После чего, вопреки своему утверждению про «не глядя», расстелил на земле уже привычный кусок брезента. Выложил на него единственный имеющийся у меня «Вальтер».
— Новенький, почти в заводской смазке, муха не сидела, — начал расхваливать я, после чего высыпал горсть патронов — никак не меньше двадцати.
— Вы это серьёзно? — удивился командир, тоже переходя на такой же тон.
Я пожал плечами, выложил на брезент ещё винтовку «Маузера», высыпал горсть патронов к ней и добавил:
— Вот теперь серьёзно.
Естественно, мы обменялись. Подозреваю, не в последнюю очередь в этом деле послужили патроны — они сейчас у многих в дефиците. И документы тоже оформили, как и в прошлый раз, для чего я достал из пространственного кармана Любовь Орлову вместе с партой и бумагами.
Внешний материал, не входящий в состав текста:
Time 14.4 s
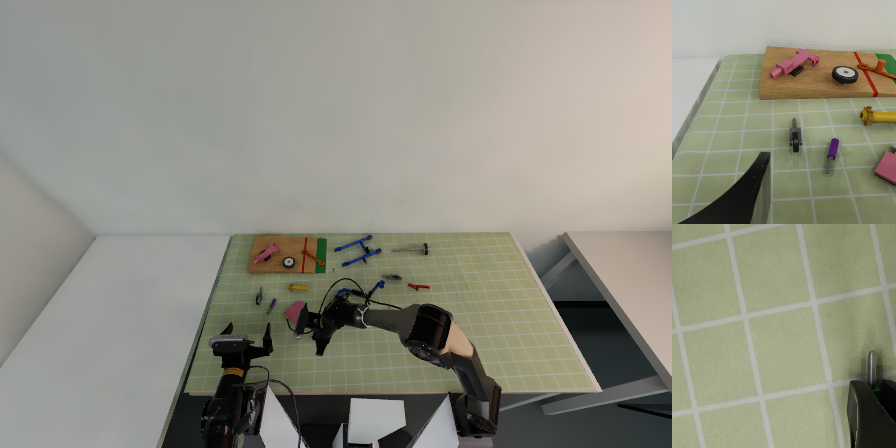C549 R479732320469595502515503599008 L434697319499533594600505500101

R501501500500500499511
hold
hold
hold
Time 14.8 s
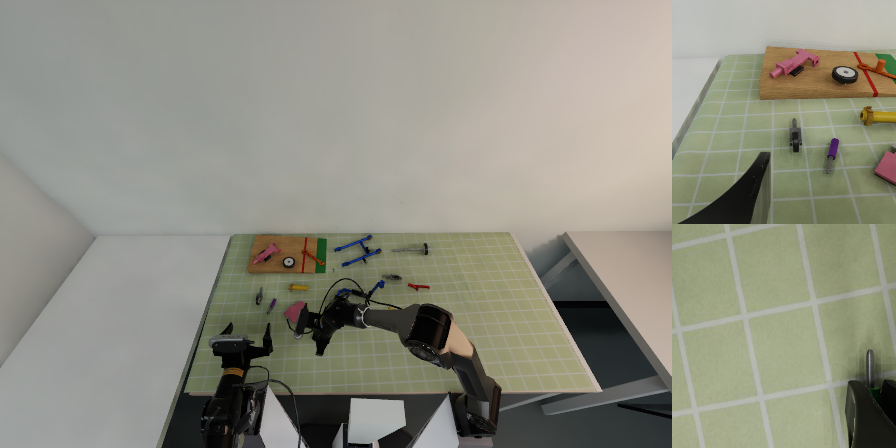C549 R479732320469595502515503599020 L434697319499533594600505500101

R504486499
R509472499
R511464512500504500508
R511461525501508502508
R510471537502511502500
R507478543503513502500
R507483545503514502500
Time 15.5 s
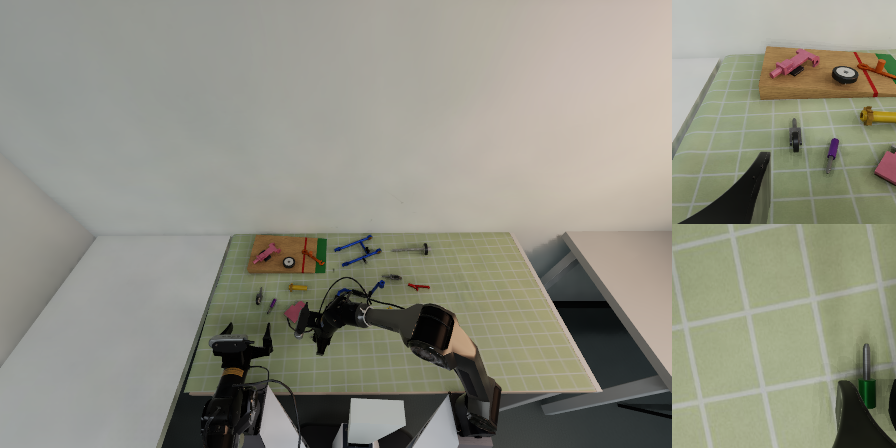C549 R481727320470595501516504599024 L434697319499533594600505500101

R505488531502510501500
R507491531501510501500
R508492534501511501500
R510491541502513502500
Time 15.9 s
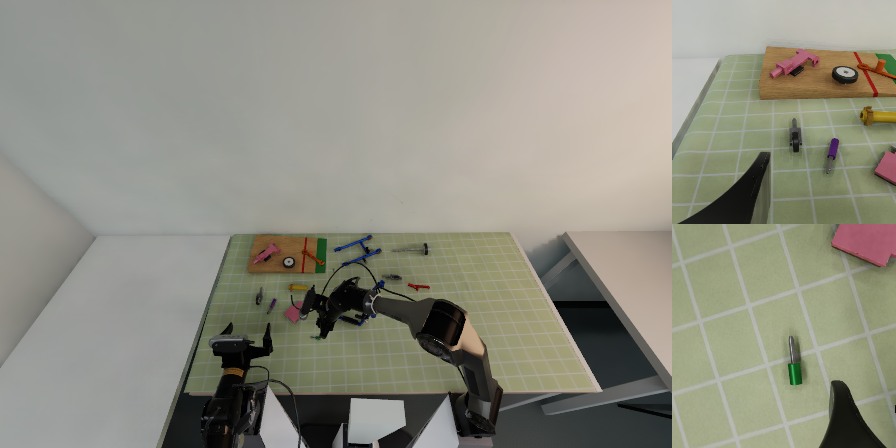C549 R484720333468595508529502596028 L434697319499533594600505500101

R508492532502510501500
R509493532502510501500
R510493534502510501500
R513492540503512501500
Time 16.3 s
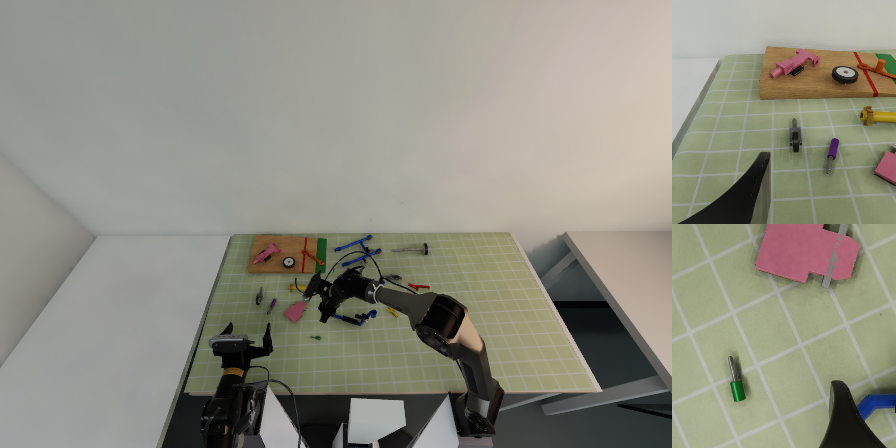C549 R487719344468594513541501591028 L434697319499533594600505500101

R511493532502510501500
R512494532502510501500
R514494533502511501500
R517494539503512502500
Увидев появившуюся из ниоткуда девушку, лейтенант кивнул каким-то своим мыслям. Не знаю, чего он там себе надумал. Может, решил, что раз я могу достать из ниоткуда секретаршу, то могу и бойцов — неопределённое количество. Причём хорошо вооружённых бойцов, раз так просто трофейным оружием разбрасываюсь. Вот и решил, что правильно не стал устраивать конфликт с непонятным типом. Или ещё о чём-то другом подумал — не знаю.
Любовь Орлова сильно хмурилась, когда я извлёк её из инвентаря и рассказал о деталях сделки. Представляю, как она будет выкручиваться при написании отчёта. Или это потому, что я отдал как бы её «Вальтер»?Ничего, пока с «Наганом» и тремя патронами походит — всё равно ей стрелять не придётся.
— Да не переживай ты так, — сказал я девушке. — Напишешь, что получен образец неизвестного оружия для изучения, а насчёт винтовки можешь написать, что оказана шефская помощь выходящим из окружения частям Красной Армии.
Орлова пусть и хмурясь, но тут же всё оформила в двух экземплярах и выдала на подпись. Командир хоть и удивился, но отказываться не стал — какой-никакой, а документ.